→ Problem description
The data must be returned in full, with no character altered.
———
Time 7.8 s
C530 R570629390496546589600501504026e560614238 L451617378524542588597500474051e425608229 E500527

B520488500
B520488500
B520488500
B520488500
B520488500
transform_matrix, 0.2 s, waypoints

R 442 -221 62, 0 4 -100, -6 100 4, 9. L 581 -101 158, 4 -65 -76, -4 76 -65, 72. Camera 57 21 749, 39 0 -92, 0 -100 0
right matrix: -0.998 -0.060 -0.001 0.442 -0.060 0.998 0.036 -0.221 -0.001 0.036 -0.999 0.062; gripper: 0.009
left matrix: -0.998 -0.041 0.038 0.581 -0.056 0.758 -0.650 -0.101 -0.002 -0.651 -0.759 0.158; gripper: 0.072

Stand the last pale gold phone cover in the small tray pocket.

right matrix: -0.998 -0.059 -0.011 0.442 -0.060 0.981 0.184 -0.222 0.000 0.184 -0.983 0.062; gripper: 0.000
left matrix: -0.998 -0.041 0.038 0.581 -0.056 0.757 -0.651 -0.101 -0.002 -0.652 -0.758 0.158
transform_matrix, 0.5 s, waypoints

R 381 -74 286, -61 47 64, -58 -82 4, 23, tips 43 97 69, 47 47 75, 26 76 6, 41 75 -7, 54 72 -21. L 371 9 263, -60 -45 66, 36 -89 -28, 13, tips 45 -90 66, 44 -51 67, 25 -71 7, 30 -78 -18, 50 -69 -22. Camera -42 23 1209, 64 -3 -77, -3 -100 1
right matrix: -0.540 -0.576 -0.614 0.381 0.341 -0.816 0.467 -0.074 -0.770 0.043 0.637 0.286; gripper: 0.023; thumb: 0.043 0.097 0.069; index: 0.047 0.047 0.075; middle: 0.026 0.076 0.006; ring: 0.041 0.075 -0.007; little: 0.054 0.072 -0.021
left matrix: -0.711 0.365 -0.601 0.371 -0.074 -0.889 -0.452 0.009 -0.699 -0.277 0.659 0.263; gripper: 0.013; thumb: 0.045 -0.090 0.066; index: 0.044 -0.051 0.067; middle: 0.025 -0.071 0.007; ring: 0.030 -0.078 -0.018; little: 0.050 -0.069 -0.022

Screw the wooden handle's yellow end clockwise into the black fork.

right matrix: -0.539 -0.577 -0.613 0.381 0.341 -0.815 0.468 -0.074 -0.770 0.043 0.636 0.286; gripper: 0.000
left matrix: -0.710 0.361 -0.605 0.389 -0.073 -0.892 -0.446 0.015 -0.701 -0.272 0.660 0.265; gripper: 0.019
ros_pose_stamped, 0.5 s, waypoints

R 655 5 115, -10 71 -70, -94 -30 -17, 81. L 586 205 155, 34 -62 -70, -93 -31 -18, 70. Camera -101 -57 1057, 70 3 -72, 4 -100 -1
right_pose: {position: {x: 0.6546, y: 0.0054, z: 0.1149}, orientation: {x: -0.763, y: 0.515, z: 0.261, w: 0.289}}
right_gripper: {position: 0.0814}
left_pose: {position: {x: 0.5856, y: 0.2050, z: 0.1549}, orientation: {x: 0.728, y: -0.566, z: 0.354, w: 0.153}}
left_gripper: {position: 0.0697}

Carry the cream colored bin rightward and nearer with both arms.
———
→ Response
Time 7.8 s
C530 R570629390496546589600501504026e560614238 L451617378524542588597500474051e425608229 E500527

B520488500
B520488500
B520488500
B520488500
B520488500
transform_matrix, 0.2 s, waypoints

R 442 -221 62, 0 4 -100, -6 100 4, 9. L 581 -101 158, 4 -65 -76, -4 76 -65, 72. Camera 57 21 749, 39 0 -92, 0 -100 0
right matrix: -0.998 -0.060 -0.001 0.442 -0.060 0.998 0.036 -0.221 -0.001 0.036 -0.999 0.062; gripper: 0.009
left matrix: -0.998 -0.041 0.038 0.581 -0.056 0.758 -0.650 -0.101 -0.002 -0.651 -0.759 0.158; gripper: 0.072

Stand the last pale gold phone cover in the small tray pocket.

right matrix: -0.998 -0.059 -0.011 0.442 -0.060 0.981 0.184 -0.222 0.000 0.184 -0.983 0.062; gripper: 0.000
left matrix: -0.998 -0.041 0.038 0.581 -0.056 0.757 -0.651 -0.101 -0.002 -0.652 -0.758 0.158
transform_matrix, 0.5 s, waypoints

R 381 -74 286, -61 47 64, -58 -82 4, 23, tips 43 97 69, 47 47 75, 26 76 6, 41 75 -7, 54 72 -21. L 371 9 263, -60 -45 66, 36 -89 -28, 13, tips 45 -90 66, 44 -51 67, 25 -71 7, 30 -78 -18, 50 -69 -22. Camera -42 23 1209, 64 -3 -77, -3 -100 1
right matrix: -0.540 -0.576 -0.614 0.381 0.341 -0.816 0.467 -0.074 -0.770 0.043 0.637 0.286; gripper: 0.023; thumb: 0.043 0.097 0.069; index: 0.047 0.047 0.075; middle: 0.026 0.076 0.006; ring: 0.041 0.075 -0.007; little: 0.054 0.072 -0.021
left matrix: -0.711 0.365 -0.601 0.371 -0.074 -0.889 -0.452 0.009 -0.699 -0.277 0.659 0.263; gripper: 0.013; thumb: 0.045 -0.090 0.066; index: 0.044 -0.051 0.067; middle: 0.025 -0.071 0.007; ring: 0.030 -0.078 -0.018; little: 0.050 -0.069 -0.022

Screw the wooden handle's yellow end clockwise into the black fork.

right matrix: -0.539 -0.577 -0.613 0.381 0.341 -0.815 0.468 -0.074 -0.770 0.043 0.636 0.286; gripper: 0.000
left matrix: -0.710 0.361 -0.605 0.389 -0.073 -0.892 -0.446 0.015 -0.701 -0.272 0.660 0.265; gripper: 0.019
ros_pose_stamped, 0.5 s, waypoints

R 655 5 115, -10 71 -70, -94 -30 -17, 81. L 586 205 155, 34 -62 -70, -93 -31 -18, 70. Camera -101 -57 1057, 70 3 -72, 4 -100 -1
right_pose: {position: {x: 0.6546, y: 0.0054, z: 0.1149}, orientation: {x: -0.763, y: 0.515, z: 0.261, w: 0.289}}
right_gripper: {position: 0.0814}
left_pose: {position: {x: 0.5856, y: 0.2050, z: 0.1549}, orientation: {x: 0.728, y: -0.566, z: 0.354, w: 0.153}}
left_gripper: {position: 0.0697}

Carry the cream colored bin rightward and nearer with both arms.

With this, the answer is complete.